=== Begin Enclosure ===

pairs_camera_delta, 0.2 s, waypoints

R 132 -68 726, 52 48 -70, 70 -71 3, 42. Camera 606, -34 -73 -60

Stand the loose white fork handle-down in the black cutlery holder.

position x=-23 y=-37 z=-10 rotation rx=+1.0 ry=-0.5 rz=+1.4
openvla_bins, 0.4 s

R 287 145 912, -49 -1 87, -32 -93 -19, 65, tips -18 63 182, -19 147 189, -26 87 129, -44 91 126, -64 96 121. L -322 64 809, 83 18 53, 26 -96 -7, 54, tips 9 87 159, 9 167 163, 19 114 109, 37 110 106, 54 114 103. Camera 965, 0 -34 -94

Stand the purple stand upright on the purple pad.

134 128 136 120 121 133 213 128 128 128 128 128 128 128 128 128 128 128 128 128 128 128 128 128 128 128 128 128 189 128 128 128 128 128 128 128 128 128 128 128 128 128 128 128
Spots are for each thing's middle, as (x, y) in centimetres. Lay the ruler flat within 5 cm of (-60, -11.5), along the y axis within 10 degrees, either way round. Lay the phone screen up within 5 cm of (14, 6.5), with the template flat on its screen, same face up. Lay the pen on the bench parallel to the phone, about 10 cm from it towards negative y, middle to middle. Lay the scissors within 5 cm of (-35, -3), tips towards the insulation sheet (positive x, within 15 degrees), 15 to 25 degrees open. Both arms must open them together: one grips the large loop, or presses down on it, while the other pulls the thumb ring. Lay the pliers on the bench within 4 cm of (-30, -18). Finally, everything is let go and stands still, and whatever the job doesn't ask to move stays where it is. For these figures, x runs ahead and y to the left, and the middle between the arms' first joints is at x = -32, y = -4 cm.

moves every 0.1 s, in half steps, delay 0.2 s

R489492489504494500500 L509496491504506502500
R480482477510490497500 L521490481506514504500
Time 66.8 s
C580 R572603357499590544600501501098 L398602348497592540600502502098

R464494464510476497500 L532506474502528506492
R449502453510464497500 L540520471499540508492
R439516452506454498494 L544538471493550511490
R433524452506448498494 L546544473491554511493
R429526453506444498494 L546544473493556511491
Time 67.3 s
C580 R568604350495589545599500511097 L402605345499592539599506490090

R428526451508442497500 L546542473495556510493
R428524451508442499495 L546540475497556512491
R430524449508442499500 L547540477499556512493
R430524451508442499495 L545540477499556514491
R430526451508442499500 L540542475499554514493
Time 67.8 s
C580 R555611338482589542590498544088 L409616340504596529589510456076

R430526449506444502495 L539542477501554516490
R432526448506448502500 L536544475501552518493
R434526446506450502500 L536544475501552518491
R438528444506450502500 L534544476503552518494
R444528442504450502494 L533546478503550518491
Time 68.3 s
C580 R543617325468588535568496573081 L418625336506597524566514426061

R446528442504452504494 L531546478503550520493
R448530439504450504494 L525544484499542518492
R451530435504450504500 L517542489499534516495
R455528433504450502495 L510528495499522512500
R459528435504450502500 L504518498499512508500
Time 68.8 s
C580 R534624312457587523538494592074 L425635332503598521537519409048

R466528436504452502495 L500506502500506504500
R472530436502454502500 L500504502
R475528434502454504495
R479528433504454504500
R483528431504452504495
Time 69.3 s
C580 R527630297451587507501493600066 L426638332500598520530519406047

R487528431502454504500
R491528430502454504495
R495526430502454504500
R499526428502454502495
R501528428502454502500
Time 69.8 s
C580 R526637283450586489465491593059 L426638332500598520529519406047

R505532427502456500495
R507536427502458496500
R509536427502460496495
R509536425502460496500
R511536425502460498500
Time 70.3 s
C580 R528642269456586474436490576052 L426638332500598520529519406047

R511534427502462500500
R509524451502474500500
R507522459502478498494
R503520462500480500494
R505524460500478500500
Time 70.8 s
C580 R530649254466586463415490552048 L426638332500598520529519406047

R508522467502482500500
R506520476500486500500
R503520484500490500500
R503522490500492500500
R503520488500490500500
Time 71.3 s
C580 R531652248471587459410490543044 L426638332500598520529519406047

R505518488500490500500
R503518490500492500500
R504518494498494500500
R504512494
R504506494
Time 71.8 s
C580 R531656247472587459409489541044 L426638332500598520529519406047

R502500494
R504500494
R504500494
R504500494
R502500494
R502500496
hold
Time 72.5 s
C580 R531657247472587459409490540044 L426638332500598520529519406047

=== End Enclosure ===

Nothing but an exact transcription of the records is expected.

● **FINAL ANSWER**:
pairs_camera_delta, 0.2 s, waypoints

R 132 -68 726, 52 48 -70, 70 -71 3, 42. Camera 606, -34 -73 -60

Stand the loose white fork handle-down in the black cutlery holder.

position x=-23 y=-37 z=-10 rotation rx=+1.0 ry=-0.5 rz=+1.4
openvla_bins, 0.4 s

R 287 145 912, -49 -1 87, -32 -93 -19, 65, tips -18 63 182, -19 147 189, -26 87 129, -44 91 126, -64 96 121. L -322 64 809, 83 18 53, 26 -96 -7, 54, tips 9 87 159, 9 167 163, 19 114 109, 37 110 106, 54 114 103. Camera 965, 0 -34 -94

Stand the purple stand upright on the purple pad.

134 128 136 120 121 133 213 128 128 128 128 128 128 128 128 128 128 128 128 128 128 128 128 128 128 128 128 128 189 128 128 128 128 128 128 128 128 128 128 128 128 128 128 128
Spots are for each thing's middle, as (x, y) in centimetres. Lay the ruler flat within 5 cm of (-60, -11.5), along the y axis within 10 degrees, either way round. Lay the phone screen up within 5 cm of (14, 6.5), with the template flat on its screen, same face up. Lay the pen on the bench parallel to the phone, about 10 cm from it towards negative y, middle to middle. Lay the scissors within 5 cm of (-35, -3), tips towards the insulation sheet (positive x, within 15 degrees), 15 to 25 degrees open. Both arms must open them together: one grips the large loop, or presses down on it, while the other pulls the thumb ring. Lay the pliers on the bench within 4 cm of (-30, -18). Finally, everything is let go and stands still, and whatever the job doesn't ask to move stays where it is. For these figures, x runs ahead and y to the left, and the middle between the arms' first joints is at x = -32, y = -4 cm.

moves every 0.1 s, in half steps, delay 0.2 s

R489492489504494500500 L509496491504506502500
R480482477510490497500 L521490481506514504500
Time 66.8 s
C580 R572603357499590544600501501098 L398602348497592540600502502098

R464494464510476497500 L532506474502528506492
R449502453510464497500 L540520471499540508492
R439516452506454498494 L544538471493550511490
R433524452506448498494 L546544473491554511493
R429526453506444498494 L546544473493556511491
Time 67.3 s
C580 R568604350495589545599500511097 L402605345499592539599506490090

R428526451508442497500 L546542473495556510493
R428524451508442499495 L546540475497556512491
R430524449508442499500 L547540477499556512493
R430524451508442499495 L545540477499556514491
R430526451508442499500 L540542475499554514493
Time 67.8 s
C580 R555611338482589542590498544088 L409616340504596529589510456076

R430526449506444502495 L539542477501554516490
R432526448506448502500 L536544475501552518493
R434526446506450502500 L536544475501552518491
R438528444506450502500 L534544476503552518494
R444528442504450502494 L533546478503550518491
Time 68.3 s
C580 R543617325468588535568496573081 L418625336506597524566514426061

R446528442504452504494 L531546478503550520493
R448530439504450504494 L525544484499542518492
R451530435504450504500 L517542489499534516495
R455528433504450502495 L510528495499522512500
R459528435504450502500 L504518498499512508500
Time 68.8 s
C580 R534624312457587523538494592074 L425635332503598521537519409048

R466528436504452502495 L500506502500506504500
R472530436502454502500 L500504502
R475528434502454504495
R479528433504454504500
R483528431504452504495
Time 69.3 s
C580 R527630297451587507501493600066 L426638332500598520530519406047

R487528431502454504500
R491528430502454504495
R495526430502454504500
R499526428502454502495
R501528428502454502500
Time 69.8 s
C580 R526637283450586489465491593059 L426638332500598520529519406047

R505532427502456500495
R507536427502458496500
R509536427502460496495
R509536425502460496500
R511536425502460498500
Time 70.3 s
C580 R528642269456586474436490576052 L426638332500598520529519406047

R511534427502462500500
R509524451502474500500
R507522459502478498494
R503520462500480500494
R505524460500478500500
Time 70.8 s
C580 R530649254466586463415490552048 L426638332500598520529519406047

R508522467502482500500
R506520476500486500500
R503520484500490500500
R503522490500492500500
R503520488500490500500
Time 71.3 s
C580 R531652248471587459410490543044 L426638332500598520529519406047

R505518488500490500500
R503518490500492500500
R504518494498494500500
R504512494
R504506494
Time 71.8 s
C580 R531656247472587459409489541044 L426638332500598520529519406047

R502500494
R504500494
R504500494
R504500494
R502500494
R502500496
hold
Time 72.5 s
C580 R531657247472587459409490540044 L426638332500598520529519406047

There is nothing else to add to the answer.